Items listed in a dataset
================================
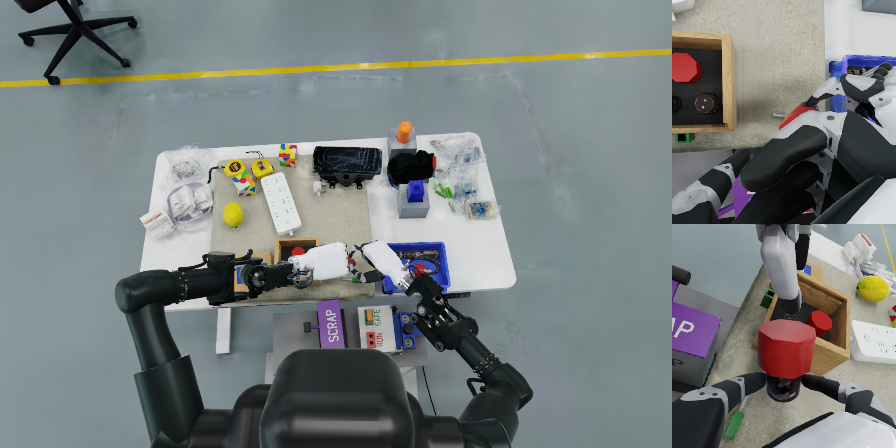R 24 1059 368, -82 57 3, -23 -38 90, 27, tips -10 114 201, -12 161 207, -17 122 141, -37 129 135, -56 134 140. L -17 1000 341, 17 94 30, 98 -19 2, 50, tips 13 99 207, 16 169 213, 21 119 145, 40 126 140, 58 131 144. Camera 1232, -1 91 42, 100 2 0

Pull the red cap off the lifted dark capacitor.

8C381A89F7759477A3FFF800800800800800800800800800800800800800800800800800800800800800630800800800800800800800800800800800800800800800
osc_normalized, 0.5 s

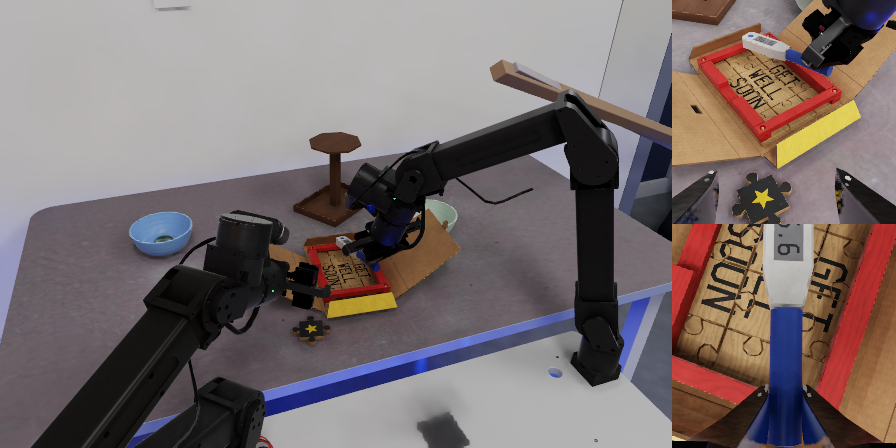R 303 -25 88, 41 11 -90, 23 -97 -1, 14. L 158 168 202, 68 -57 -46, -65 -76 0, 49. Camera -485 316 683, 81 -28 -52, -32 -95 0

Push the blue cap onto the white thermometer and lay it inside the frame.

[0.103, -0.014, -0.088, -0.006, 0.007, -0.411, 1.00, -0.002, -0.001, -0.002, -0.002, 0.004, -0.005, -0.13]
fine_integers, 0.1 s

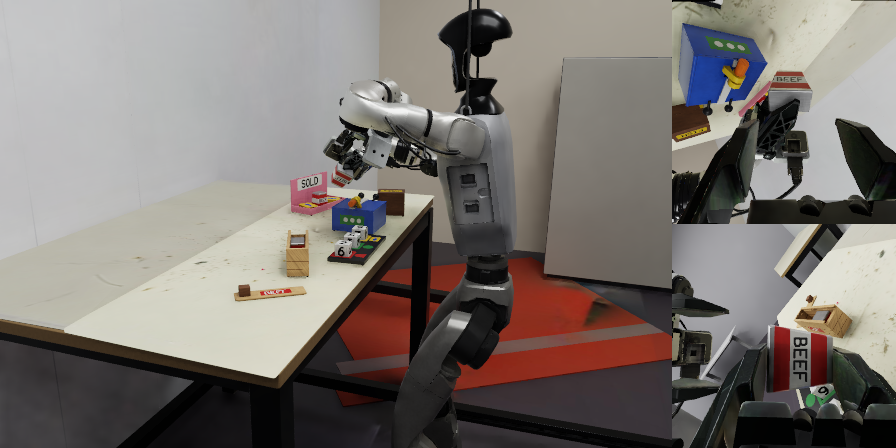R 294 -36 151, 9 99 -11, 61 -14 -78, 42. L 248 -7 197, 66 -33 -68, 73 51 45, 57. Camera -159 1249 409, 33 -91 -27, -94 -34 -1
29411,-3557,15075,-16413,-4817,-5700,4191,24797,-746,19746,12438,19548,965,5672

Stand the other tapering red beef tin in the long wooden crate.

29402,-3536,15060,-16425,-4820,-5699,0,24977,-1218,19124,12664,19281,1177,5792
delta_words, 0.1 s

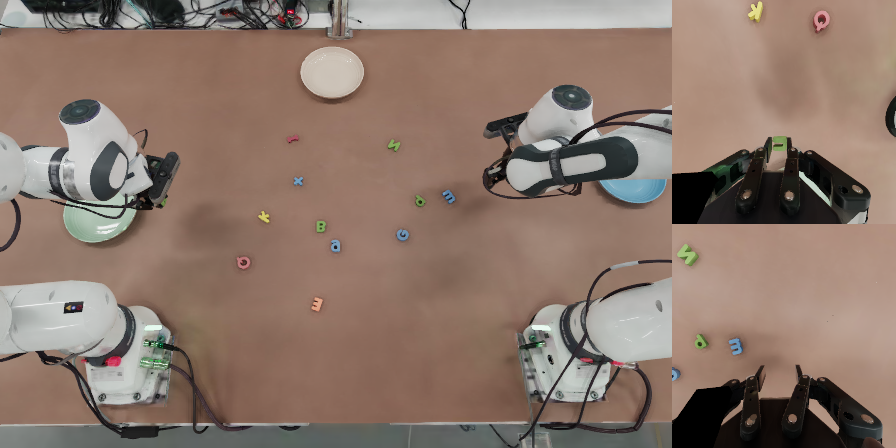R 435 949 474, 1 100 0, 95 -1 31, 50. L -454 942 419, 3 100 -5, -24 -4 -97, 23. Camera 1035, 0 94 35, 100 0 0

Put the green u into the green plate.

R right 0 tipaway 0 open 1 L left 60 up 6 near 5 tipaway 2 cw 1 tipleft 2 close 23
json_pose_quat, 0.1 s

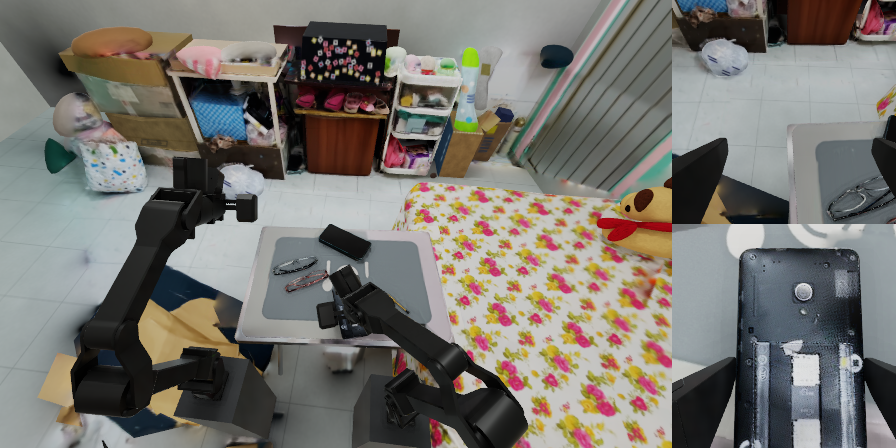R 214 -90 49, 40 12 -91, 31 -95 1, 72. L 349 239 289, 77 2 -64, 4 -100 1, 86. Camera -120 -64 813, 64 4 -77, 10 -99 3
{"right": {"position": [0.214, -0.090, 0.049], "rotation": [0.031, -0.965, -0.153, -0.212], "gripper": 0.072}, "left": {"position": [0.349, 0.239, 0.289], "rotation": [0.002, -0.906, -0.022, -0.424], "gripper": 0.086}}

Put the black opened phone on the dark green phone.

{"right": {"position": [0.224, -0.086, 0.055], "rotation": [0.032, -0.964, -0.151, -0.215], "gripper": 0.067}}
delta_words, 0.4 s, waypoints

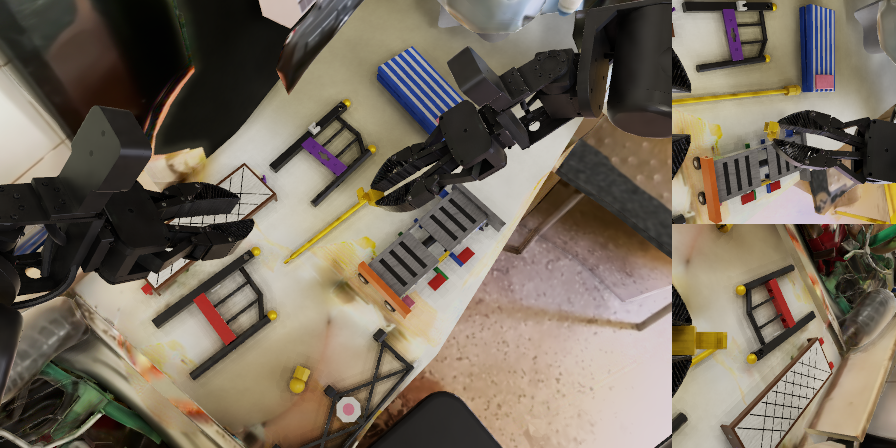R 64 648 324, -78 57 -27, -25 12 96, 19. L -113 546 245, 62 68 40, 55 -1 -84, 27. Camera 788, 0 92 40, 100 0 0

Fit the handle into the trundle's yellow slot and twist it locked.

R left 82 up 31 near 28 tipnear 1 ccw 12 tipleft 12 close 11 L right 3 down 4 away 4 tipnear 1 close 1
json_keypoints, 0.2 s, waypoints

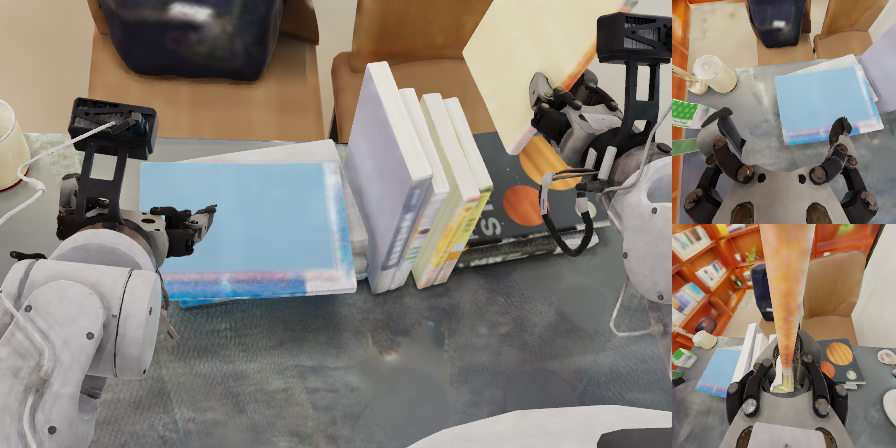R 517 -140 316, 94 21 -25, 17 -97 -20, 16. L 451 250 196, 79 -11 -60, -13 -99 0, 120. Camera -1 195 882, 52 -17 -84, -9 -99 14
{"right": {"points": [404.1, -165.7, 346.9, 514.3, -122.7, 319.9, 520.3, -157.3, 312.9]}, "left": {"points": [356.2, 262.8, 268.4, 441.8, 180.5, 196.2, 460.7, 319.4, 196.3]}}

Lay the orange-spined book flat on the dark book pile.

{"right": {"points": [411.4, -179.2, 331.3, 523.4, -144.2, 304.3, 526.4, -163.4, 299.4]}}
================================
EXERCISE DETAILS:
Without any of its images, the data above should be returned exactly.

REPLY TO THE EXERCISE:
R 24 1059 368, -82 57 3, -23 -38 90, 27, tips -10 114 201, -12 161 207, -17 122 141, -37 129 135, -56 134 140. L -17 1000 341, 17 94 30, 98 -19 2, 50, tips 13 99 207, 16 169 213, 21 119 145, 40 126 140, 58 131 144. Camera 1232, -1 91 42, 100 2 0

Pull the red cap off the lifted dark capacitor.

8C381A89F7759477A3FFF800800800800800800800800800800800800800800800800800800800800800630800800800800800800800800800800800800800800800
osc_normalized, 0.5 s

R 303 -25 88, 41 11 -90, 23 -97 -1, 14. L 158 168 202, 68 -57 -46, -65 -76 0, 49. Camera -485 316 683, 81 -28 -52, -32 -95 0

Push the blue cap onto the white thermometer and lay it inside the frame.

[0.103, -0.014, -0.088, -0.006, 0.007, -0.411, 1.00, -0.002, -0.001, -0.002, -0.002, 0.004, -0.005, -0.13]
fine_integers, 0.1 s

R 294 -36 151, 9 99 -11, 61 -14 -78, 42. L 248 -7 197, 66 -33 -68, 73 51 45, 57. Camera -159 1249 409, 33 -91 -27, -94 -34 -1
29411,-3557,15075,-16413,-4817,-5700,4191,24797,-746,19746,12438,19548,965,5672

Stand the other tapering red beef tin in the long wooden crate.

29402,-3536,15060,-16425,-4820,-5699,0,24977,-1218,19124,12664,19281,1177,5792
delta_words, 0.1 s

R 435 949 474, 1 100 0, 95 -1 31, 50. L -454 942 419, 3 100 -5, -24 -4 -97, 23. Camera 1035, 0 94 35, 100 0 0

Put the green u into the green plate.

R right 0 tipaway 0 open 1 L left 60 up 6 near 5 tipaway 2 cw 1 tipleft 2 close 23
json_pose_quat, 0.1 s

R 214 -90 49, 40 12 -91, 31 -95 1, 72. L 349 239 289, 77 2 -64, 4 -100 1, 86. Camera -120 -64 813, 64 4 -77, 10 -99 3
{"right": {"position": [0.214, -0.090, 0.049], "rotation": [0.031, -0.965, -0.153, -0.212], "gripper": 0.072}, "left": {"position": [0.349, 0.239, 0.289], "rotation": [0.002, -0.906, -0.022, -0.424], "gripper": 0.086}}

Put the black opened phone on the dark green phone.

{"right": {"position": [0.224, -0.086, 0.055], "rotation": [0.032, -0.964, -0.151, -0.215], "gripper": 0.067}}
delta_words, 0.4 s, waypoints

R 64 648 324, -78 57 -27, -25 12 96, 19. L -113 546 245, 62 68 40, 55 -1 -84, 27. Camera 788, 0 92 40, 100 0 0

Fit the handle into the trundle's yellow slot and twist it locked.

R left 82 up 31 near 28 tipnear 1 ccw 12 tipleft 12 close 11 L right 3 down 4 away 4 tipnear 1 close 1
json_keypoints, 0.2 s, waypoints

R 517 -140 316, 94 21 -25, 17 -97 -20, 16. L 451 250 196, 79 -11 -60, -13 -99 0, 120. Camera -1 195 882, 52 -17 -84, -9 -99 14
{"right": {"points": [404.1, -165.7, 346.9, 514.3, -122.7, 319.9, 520.3, -157.3, 312.9]}, "left": {"points": [356.2, 262.8, 268.4, 441.8, 180.5, 196.2, 460.7, 319.4, 196.3]}}

Lay the orange-spined book flat on the dark book pile.

{"right": {"points": [411.4, -179.2, 331.3, 523.4, -144.2, 304.3, 526.4, -163.4, 299.4]}}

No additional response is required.